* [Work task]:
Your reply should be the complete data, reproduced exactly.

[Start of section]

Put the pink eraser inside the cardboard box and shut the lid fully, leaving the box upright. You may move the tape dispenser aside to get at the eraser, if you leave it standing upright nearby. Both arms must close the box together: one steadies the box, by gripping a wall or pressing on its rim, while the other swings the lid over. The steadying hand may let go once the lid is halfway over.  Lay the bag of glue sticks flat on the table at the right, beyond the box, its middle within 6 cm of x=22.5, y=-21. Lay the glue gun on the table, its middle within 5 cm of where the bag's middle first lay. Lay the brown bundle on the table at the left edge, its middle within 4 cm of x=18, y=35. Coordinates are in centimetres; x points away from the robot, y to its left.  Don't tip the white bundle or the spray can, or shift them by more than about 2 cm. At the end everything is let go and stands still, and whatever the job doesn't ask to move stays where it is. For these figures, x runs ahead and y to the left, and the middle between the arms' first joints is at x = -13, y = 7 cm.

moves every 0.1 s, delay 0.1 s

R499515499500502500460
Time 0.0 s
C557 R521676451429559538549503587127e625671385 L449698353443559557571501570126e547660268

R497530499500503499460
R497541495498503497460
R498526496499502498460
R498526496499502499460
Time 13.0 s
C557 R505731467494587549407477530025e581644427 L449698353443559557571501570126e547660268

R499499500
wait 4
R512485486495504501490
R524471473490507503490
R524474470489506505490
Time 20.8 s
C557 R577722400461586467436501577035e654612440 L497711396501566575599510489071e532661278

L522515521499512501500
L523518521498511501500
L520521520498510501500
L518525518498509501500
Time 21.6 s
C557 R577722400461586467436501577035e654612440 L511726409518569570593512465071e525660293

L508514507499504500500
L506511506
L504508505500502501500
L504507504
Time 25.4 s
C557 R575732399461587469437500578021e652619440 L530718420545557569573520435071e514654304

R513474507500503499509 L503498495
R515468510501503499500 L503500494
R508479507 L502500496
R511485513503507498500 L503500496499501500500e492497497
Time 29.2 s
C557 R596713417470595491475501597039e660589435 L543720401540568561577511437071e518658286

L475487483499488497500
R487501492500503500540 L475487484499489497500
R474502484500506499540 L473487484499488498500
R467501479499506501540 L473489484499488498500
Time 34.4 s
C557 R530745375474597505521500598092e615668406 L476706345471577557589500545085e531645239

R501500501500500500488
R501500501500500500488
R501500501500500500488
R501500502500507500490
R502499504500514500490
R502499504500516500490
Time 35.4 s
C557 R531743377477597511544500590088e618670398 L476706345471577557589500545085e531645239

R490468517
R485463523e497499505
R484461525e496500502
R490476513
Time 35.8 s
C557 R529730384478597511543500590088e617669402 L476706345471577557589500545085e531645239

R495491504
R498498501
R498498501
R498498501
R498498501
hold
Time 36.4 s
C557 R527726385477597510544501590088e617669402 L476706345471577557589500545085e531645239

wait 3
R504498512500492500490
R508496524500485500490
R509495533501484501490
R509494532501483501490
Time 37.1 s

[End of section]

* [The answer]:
Put the pink eraser inside the cardboard box and shut the lid fully, leaving the box upright. You may move the tape dispenser aside to get at the eraser, if you leave it standing upright nearby. Both arms must close the box together: one steadies the box, by gripping a wall or pressing on its rim, while the other swings the lid over. The steadying hand may let go once the lid is halfway over.  Lay the bag of glue sticks flat on the table at the right, beyond the box, its middle within 6 cm of x=22.5, y=-21. Lay the glue gun on the table, its middle within 5 cm of where the bag's middle first lay. Lay the brown bundle on the table at the left edge, its middle within 4 cm of x=18, y=35. Coordinates are in centimetres; x points away from the robot, y to its left.  Don't tip the white bundle or the spray can, or shift them by more than about 2 cm. At the end everything is let go and stands still, and whatever the job doesn't ask to move stays where it is. For these figures, x runs ahead and y to the left, and the middle between the arms' first joints is at x = -13, y = 7 cm.

moves every 0.1 s, delay 0.1 s

R499515499500502500460
Time 0.0 s
C557 R521676451429559538549503587127e625671385 L449698353443559557571501570126e547660268

R497530499500503499460
R497541495498503497460
R498526496499502498460
R498526496499502499460
Time 13.0 s
C557 R505731467494587549407477530025e581644427 L449698353443559557571501570126e547660268

R499499500
wait 4
R512485486495504501490
R524471473490507503490
R524474470489506505490
Time 20.8 s
C557 R577722400461586467436501577035e654612440 L497711396501566575599510489071e532661278

L522515521499512501500
L523518521498511501500
L520521520498510501500
L518525518498509501500
Time 21.6 s
C557 R577722400461586467436501577035e654612440 L511726409518569570593512465071e525660293

L508514507499504500500
L506511506
L504508505500502501500
L504507504
Time 25.4 s
C557 R575732399461587469437500578021e652619440 L530718420545557569573520435071e514654304

R513474507500503499509 L503498495
R515468510501503499500 L503500494
R508479507 L502500496
R511485513503507498500 L503500496499501500500e492497497
Time 29.2 s
C557 R596713417470595491475501597039e660589435 L543720401540568561577511437071e518658286

L475487483499488497500
R487501492500503500540 L475487484499489497500
R474502484500506499540 L473487484499488498500
R467501479499506501540 L473489484499488498500
Time 34.4 s
C557 R530745375474597505521500598092e615668406 L476706345471577557589500545085e531645239

R501500501500500500488
R501500501500500500488
R501500501500500500488
R501500502500507500490
R502499504500514500490
R502499504500516500490
Time 35.4 s
C557 R531743377477597511544500590088e618670398 L476706345471577557589500545085e531645239

R490468517
R485463523e497499505
R484461525e496500502
R490476513
Time 35.8 s
C557 R529730384478597511543500590088e617669402 L476706345471577557589500545085e531645239

R495491504
R498498501
R498498501
R498498501
R498498501
hold
Time 36.4 s
C557 R527726385477597510544501590088e617669402 L476706345471577557589500545085e531645239

wait 3
R504498512500492500490
R508496524500485500490
R509495533501484501490
R509494532501483501490
Time 37.1 s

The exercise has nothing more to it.